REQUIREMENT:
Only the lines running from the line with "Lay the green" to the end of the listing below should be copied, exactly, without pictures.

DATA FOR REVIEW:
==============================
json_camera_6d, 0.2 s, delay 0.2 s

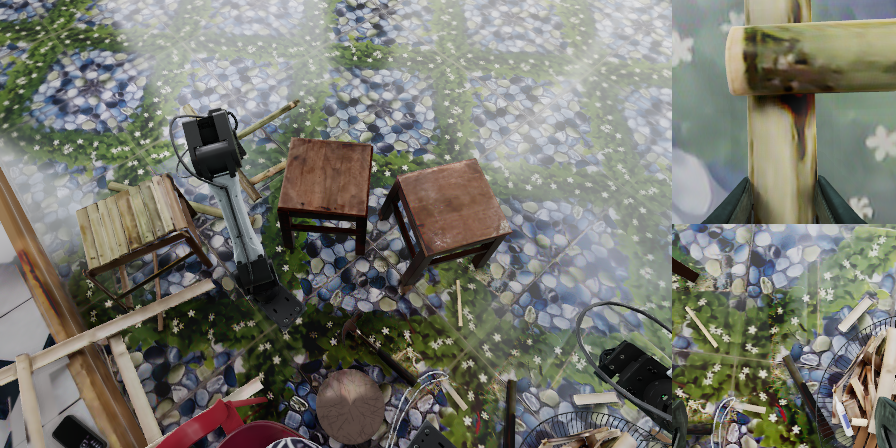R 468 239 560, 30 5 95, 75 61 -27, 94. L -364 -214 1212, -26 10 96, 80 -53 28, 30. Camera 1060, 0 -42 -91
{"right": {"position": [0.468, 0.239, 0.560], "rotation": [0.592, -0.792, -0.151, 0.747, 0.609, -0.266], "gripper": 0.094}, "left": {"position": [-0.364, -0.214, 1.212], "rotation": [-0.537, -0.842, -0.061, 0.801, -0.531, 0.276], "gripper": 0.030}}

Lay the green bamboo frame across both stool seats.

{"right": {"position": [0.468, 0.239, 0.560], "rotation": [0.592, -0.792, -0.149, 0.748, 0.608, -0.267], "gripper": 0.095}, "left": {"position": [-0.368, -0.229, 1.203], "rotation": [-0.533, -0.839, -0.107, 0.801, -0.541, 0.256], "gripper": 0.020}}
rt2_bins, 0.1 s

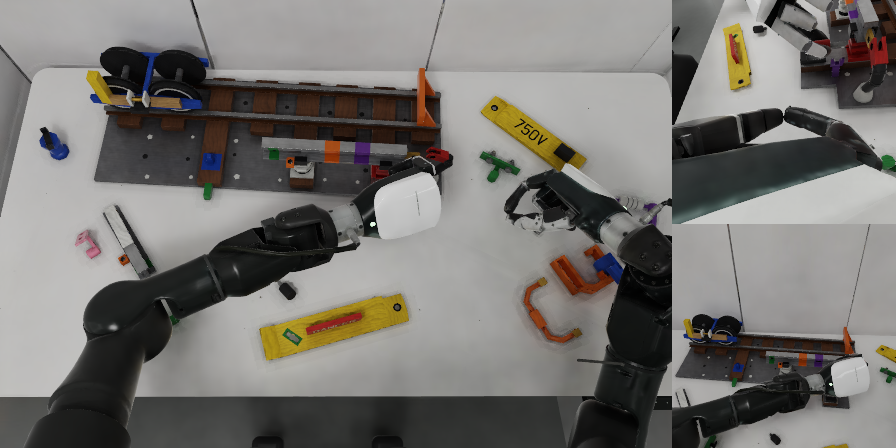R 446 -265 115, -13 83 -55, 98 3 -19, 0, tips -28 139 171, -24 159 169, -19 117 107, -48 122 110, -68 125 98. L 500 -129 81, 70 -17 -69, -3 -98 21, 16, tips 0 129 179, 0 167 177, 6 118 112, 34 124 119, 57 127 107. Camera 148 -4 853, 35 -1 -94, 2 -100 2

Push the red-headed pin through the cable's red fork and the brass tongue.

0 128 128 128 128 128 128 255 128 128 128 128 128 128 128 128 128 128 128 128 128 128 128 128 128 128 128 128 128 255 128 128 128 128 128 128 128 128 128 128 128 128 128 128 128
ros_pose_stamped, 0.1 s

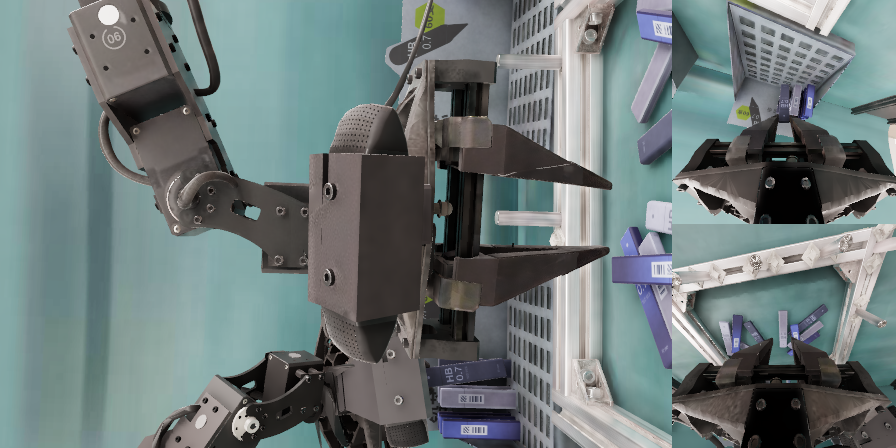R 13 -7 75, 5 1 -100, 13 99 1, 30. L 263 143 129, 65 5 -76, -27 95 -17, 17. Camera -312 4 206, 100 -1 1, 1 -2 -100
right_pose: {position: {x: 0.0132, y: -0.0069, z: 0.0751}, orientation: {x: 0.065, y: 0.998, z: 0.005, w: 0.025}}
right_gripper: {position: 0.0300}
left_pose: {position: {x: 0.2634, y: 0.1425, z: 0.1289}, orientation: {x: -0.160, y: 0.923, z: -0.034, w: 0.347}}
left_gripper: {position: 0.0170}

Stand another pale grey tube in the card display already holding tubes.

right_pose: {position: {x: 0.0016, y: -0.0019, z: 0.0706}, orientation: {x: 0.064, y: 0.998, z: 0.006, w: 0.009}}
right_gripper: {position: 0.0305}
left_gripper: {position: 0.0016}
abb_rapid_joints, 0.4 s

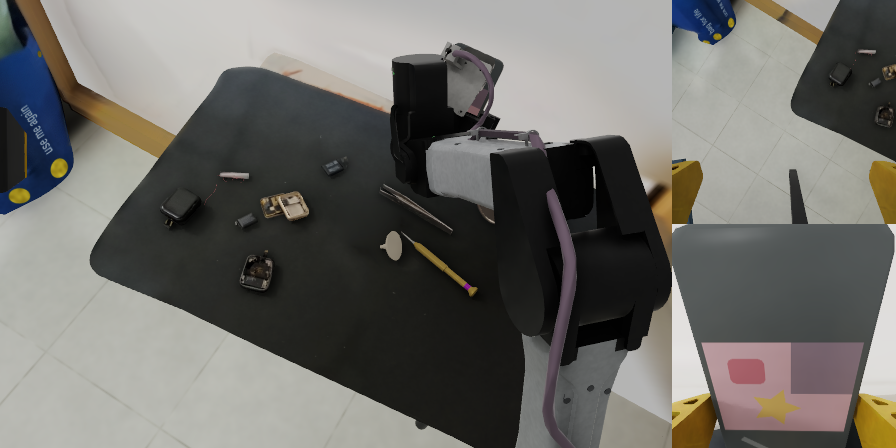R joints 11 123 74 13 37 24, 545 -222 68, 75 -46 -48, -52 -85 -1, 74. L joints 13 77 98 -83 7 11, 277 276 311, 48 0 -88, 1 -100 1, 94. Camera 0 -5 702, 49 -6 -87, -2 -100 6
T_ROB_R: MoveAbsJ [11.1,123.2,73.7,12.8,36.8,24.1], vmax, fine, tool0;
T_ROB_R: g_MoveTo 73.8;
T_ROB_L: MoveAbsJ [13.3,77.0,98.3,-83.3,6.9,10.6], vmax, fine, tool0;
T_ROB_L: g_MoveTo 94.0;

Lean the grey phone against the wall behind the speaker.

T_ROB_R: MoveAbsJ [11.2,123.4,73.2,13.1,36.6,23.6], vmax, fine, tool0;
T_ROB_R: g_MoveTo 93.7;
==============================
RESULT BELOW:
Lay the green bamboo frame across both stool seats.

{"right": {"position": [0.468, 0.239, 0.560], "rotation": [0.592, -0.792, -0.149, 0.748, 0.608, -0.267], "gripper": 0.095}, "left": {"position": [-0.368, -0.229, 1.203], "rotation": [-0.533, -0.839, -0.107, 0.801, -0.541, 0.256], "gripper": 0.020}}
rt2_bins, 0.1 s

R 446 -265 115, -13 83 -55, 98 3 -19, 0, tips -28 139 171, -24 159 169, -19 117 107, -48 122 110, -68 125 98. L 500 -129 81, 70 -17 -69, -3 -98 21, 16, tips 0 129 179, 0 167 177, 6 118 112, 34 124 119, 57 127 107. Camera 148 -4 853, 35 -1 -94, 2 -100 2

Push the red-headed pin through the cable's red fork and the brass tongue.

0 128 128 128 128 128 128 255 128 128 128 128 128 128 128 128 128 128 128 128 128 128 128 128 128 128 128 128 128 255 128 128 128 128 128 128 128 128 128 128 128 128 128 128 128
ros_pose_stamped, 0.1 s

R 13 -7 75, 5 1 -100, 13 99 1, 30. L 263 143 129, 65 5 -76, -27 95 -17, 17. Camera -312 4 206, 100 -1 1, 1 -2 -100
right_pose: {position: {x: 0.0132, y: -0.0069, z: 0.0751}, orientation: {x: 0.065, y: 0.998, z: 0.005, w: 0.025}}
right_gripper: {position: 0.0300}
left_pose: {position: {x: 0.2634, y: 0.1425, z: 0.1289}, orientation: {x: -0.160, y: 0.923, z: -0.034, w: 0.347}}
left_gripper: {position: 0.0170}

Stand another pale grey tube in the card display already holding tubes.

right_pose: {position: {x: 0.0016, y: -0.0019, z: 0.0706}, orientation: {x: 0.064, y: 0.998, z: 0.006, w: 0.009}}
right_gripper: {position: 0.0305}
left_gripper: {position: 0.0016}
abb_rapid_joints, 0.4 s

R joints 11 123 74 13 37 24, 545 -222 68, 75 -46 -48, -52 -85 -1, 74. L joints 13 77 98 -83 7 11, 277 276 311, 48 0 -88, 1 -100 1, 94. Camera 0 -5 702, 49 -6 -87, -2 -100 6
T_ROB_R: MoveAbsJ [11.1,123.2,73.7,12.8,36.8,24.1], vmax, fine, tool0;
T_ROB_R: g_MoveTo 73.8;
T_ROB_L: MoveAbsJ [13.3,77.0,98.3,-83.3,6.9,10.6], vmax, fine, tool0;
T_ROB_L: g_MoveTo 94.0;

Lean the grey phone against the wall behind the speaker.

T_ROB_R: MoveAbsJ [11.2,123.4,73.2,13.1,36.6,23.6], vmax, fine, tool0;
T_ROB_R: g_MoveTo 93.7;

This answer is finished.